The endangerment finding is the legal underpinning of nearly all climate regulations under the Clean Air Act for motor vehicles, power plants and other pollution sources that are heating the planet. It is used to justify regulations, such as auto emissions standards, intended to protect against threats made increasingly severe by climate change — deadly floods, extreme heat waves, catastrophic wildfires and other natural disasters in the United States and around the world.
Legal challenges would be certain for any action that effectively would repeal those regulations, with environmental groups describing the shift as the single biggest attack in US history on federal efforts to address climate change.
EPA press secretary Brigit Hirsch said the Obama-era rule was “one of the most damaging decisions in modern history” and said EPA “is actively working to deliver a historic action for the American people.”
Trump, who has called climate change a “hoax,” previously issued an executive order that directed EPA to submit a report on “the legality and continuing applicability” of the endangerment finding. Conservatives and some congressional Republicans have long sought to undo what they consider overly restrictive and economically damaging rules to limit greenhouse gases that cause global warming.
Zeldin, a former Republican congressman who was tapped by Trump to lead EPA last year, has criticized his predecessors in Democratic administrations, saying they were “willing to bankrupt the country” in an effort to combat climate change.

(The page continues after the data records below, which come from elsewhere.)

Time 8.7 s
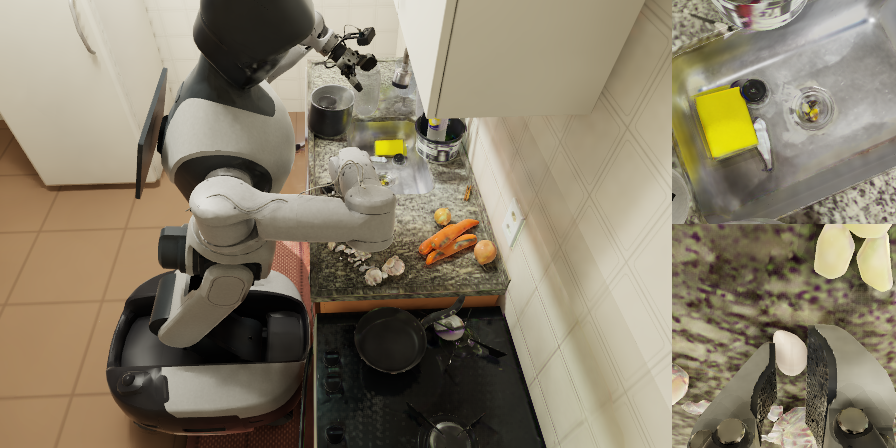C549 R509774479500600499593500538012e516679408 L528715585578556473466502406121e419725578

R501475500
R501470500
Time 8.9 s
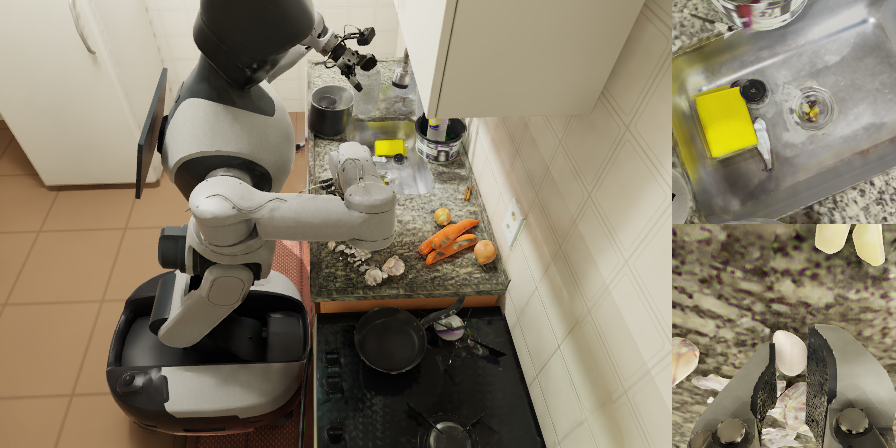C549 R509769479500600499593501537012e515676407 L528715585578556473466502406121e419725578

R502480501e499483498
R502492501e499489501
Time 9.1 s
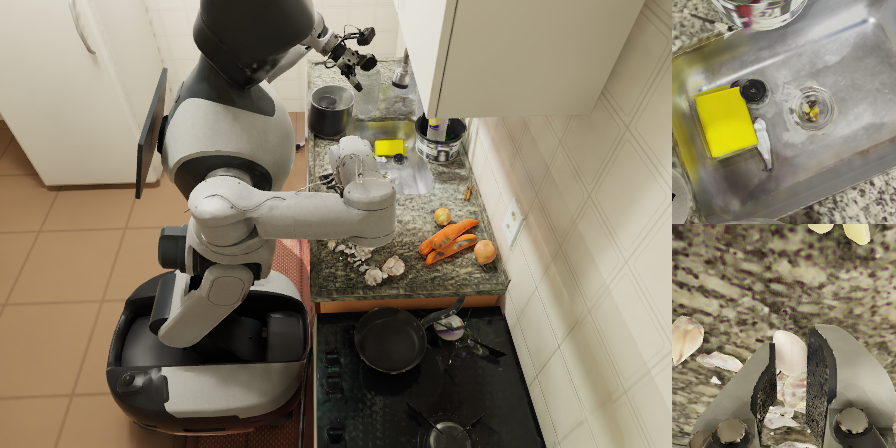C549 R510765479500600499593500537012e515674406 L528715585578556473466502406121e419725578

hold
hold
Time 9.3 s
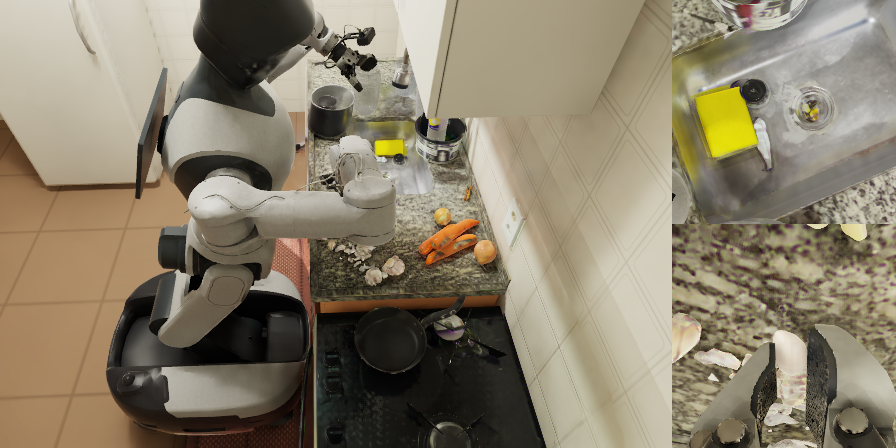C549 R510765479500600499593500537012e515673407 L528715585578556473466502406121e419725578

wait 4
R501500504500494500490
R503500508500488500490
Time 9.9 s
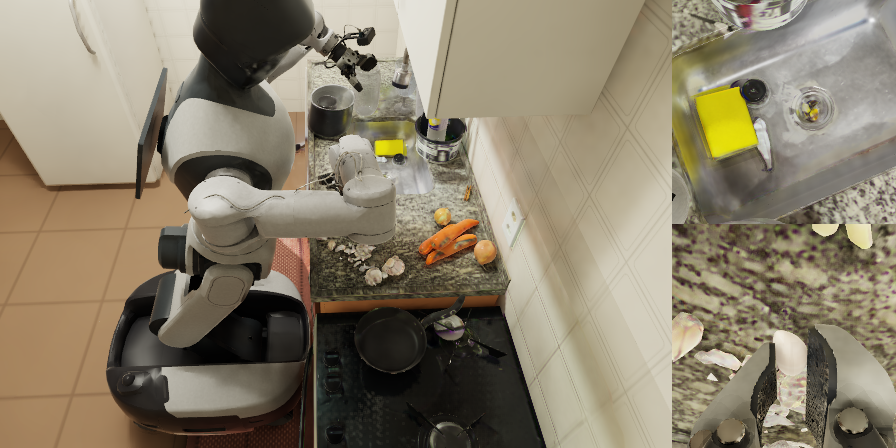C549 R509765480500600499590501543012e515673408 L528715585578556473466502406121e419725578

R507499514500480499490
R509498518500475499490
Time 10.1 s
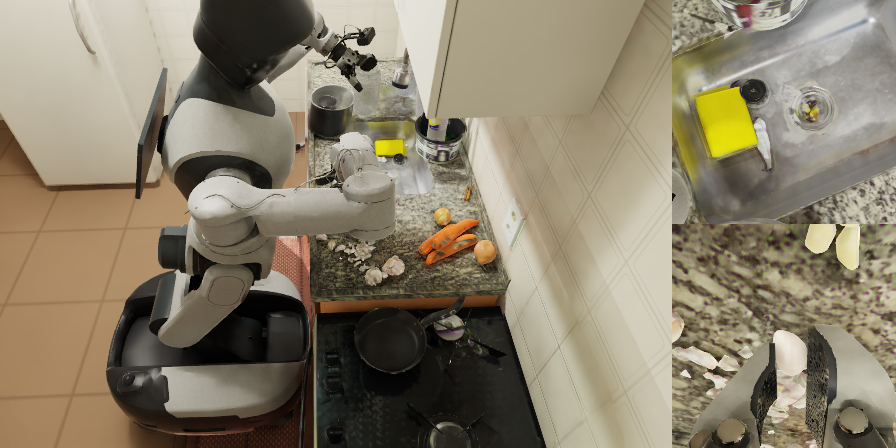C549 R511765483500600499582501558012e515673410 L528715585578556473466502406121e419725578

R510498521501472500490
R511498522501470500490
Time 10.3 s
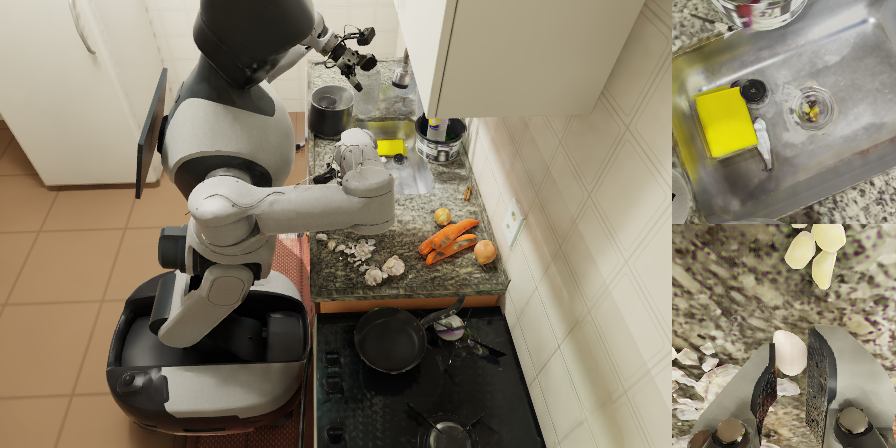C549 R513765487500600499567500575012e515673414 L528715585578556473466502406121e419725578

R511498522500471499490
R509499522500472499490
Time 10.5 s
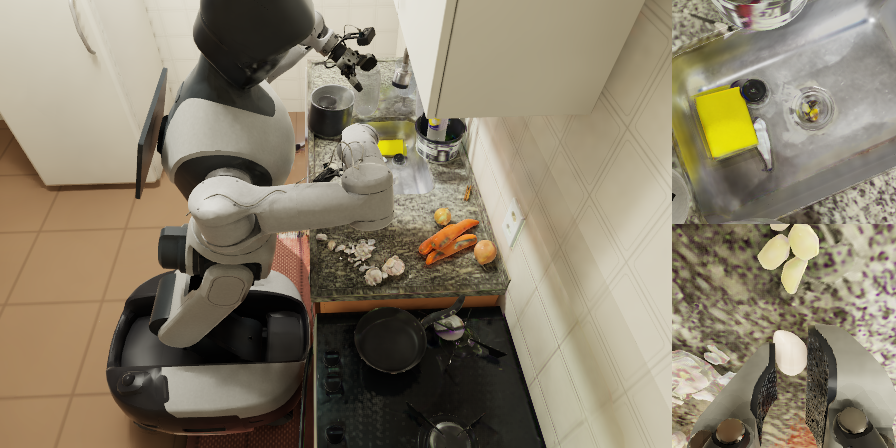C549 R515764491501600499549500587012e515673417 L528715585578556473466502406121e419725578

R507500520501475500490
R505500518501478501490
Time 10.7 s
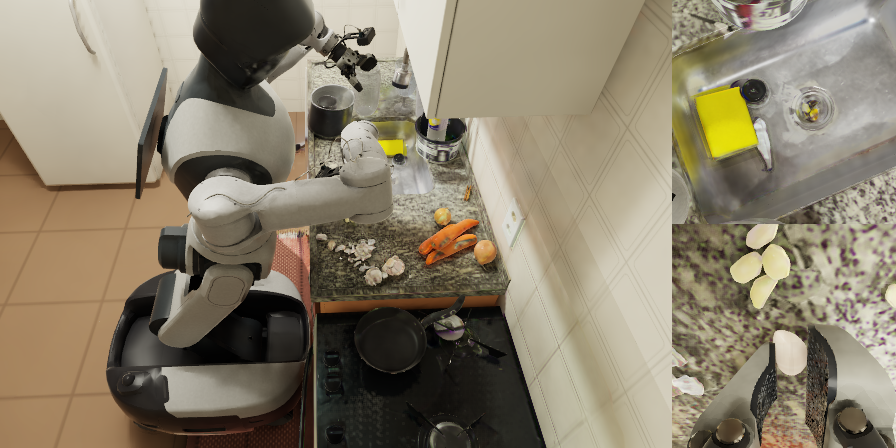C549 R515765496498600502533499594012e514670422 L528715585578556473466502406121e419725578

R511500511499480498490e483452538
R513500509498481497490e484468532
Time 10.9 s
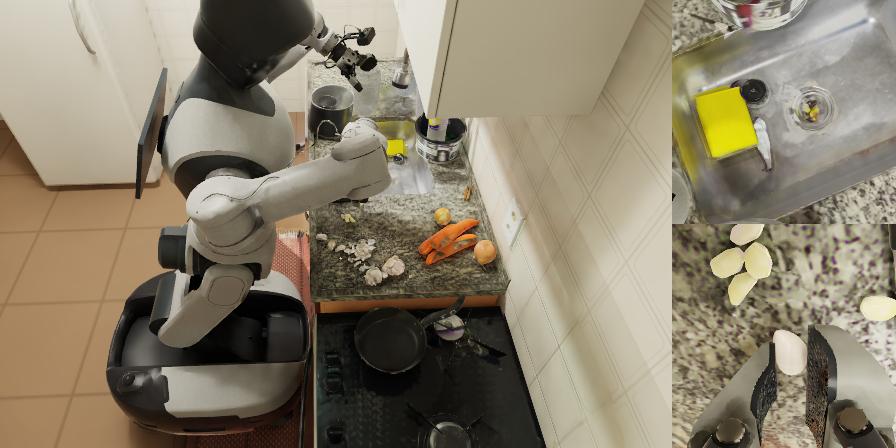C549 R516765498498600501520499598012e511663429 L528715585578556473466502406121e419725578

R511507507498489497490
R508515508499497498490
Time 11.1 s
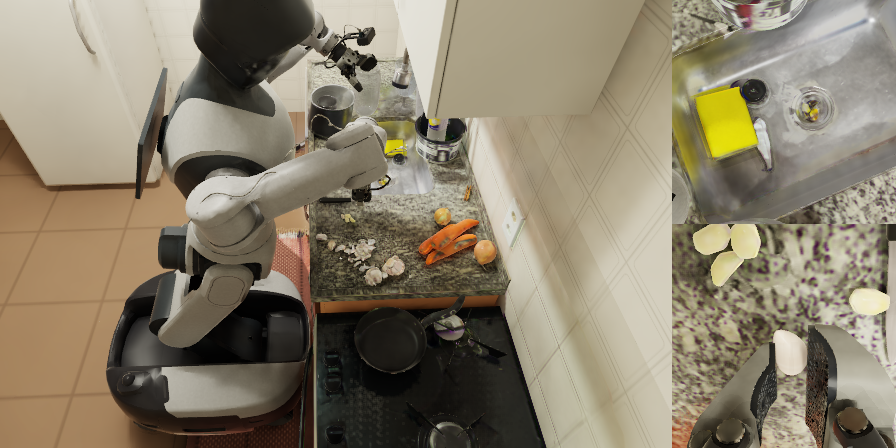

Democrats “created this endangerment finding and then they are able to put all these regulations on vehicles, on airplanes, on stationary sources, to basically regulate out of existence ... segments of our economy,″ Zeldin said in announcing the proposed rule last July. ”And it cost Americans a lot of money.”
Peter Zalzal, a lawyer and associate vice president of the Environmental Defense Fund, countered that the EPA will be encouraging more climate pollution, higher health insurance and fuel costs and thousands of avoidable premature deaths.
Zeldin’s push “is cynical and deeply damaging, given the mountain of scientific evidence supporting the finding, the devastating climate harms Americans are experiencing right now and EPA’s clear obligation to protect Americans’ health and welfare,” he said.
Zalzal and other critics noted that the Supreme Court ruled in a 2007 case that planet-warming greenhouse gases, caused by burning of oil and other fossil fuels, are air pollutants under the Clean Air Act.
Since the high court’s decision, in a case known as Massachusetts v. EPA, courts have uniformly rejected legal challenges to the endangerment finding, including a 2023 decision by the US Court of Appeals for the District of Columbia Circuit.
Following Zeldin’s proposal to repeal the rule, the National Academies of Sciences, Engineering, and Medicine reassessed the science underpinning the 2009 finding and concluded it was “accurate, has stood the test of time, and is now reinforced by even stronger evidence.”
Much of the understanding of climate change that was uncertain or tentative in 2009 is now resolved, the NAS panel of scientists said in a September report. “The evidence for current and future harm to human health and welfare created by human-caused greenhouse gases is beyond scientific dispute,” the panel said.